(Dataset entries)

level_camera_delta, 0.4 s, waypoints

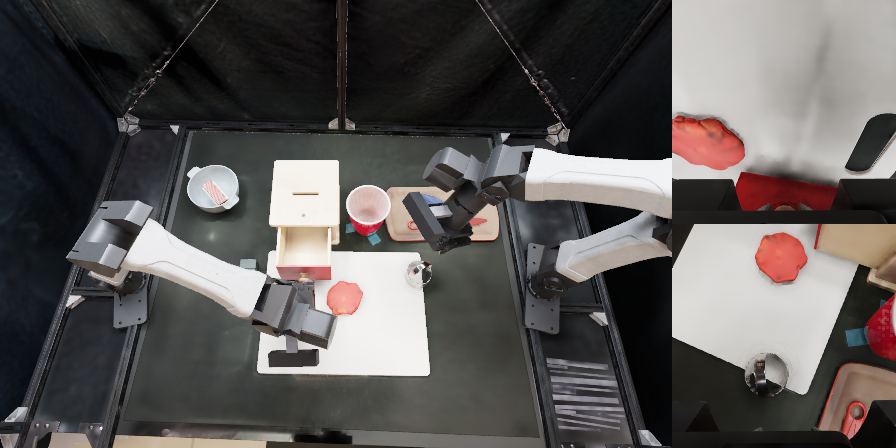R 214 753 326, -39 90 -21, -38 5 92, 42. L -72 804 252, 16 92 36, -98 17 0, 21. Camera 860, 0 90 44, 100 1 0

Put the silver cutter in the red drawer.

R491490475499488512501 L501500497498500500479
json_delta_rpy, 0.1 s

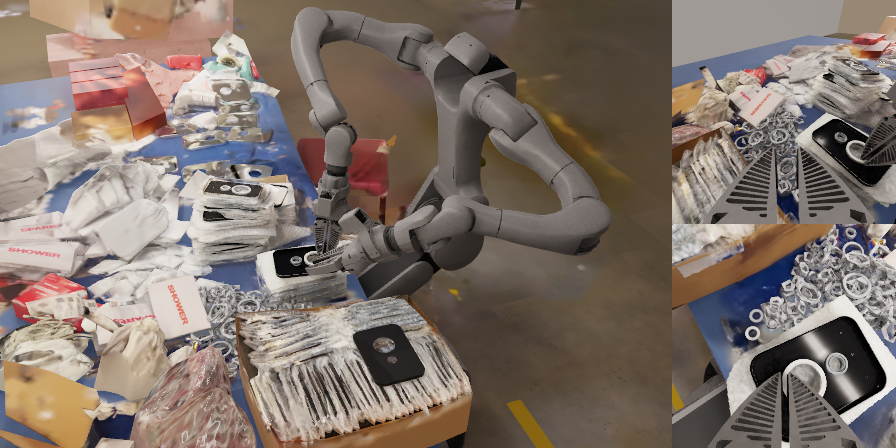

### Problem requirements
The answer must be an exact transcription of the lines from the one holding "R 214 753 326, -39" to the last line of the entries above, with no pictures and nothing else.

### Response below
R 214 753 326, -39 90 -21, -38 5 92, 42. L -72 804 252, 16 92 36, -98 17 0, 21. Camera 860, 0 90 44, 100 1 0

Put the silver cutter in the red drawer.

R491490475499488512501 L501500497498500500479
json_delta_rpy, 0.1 s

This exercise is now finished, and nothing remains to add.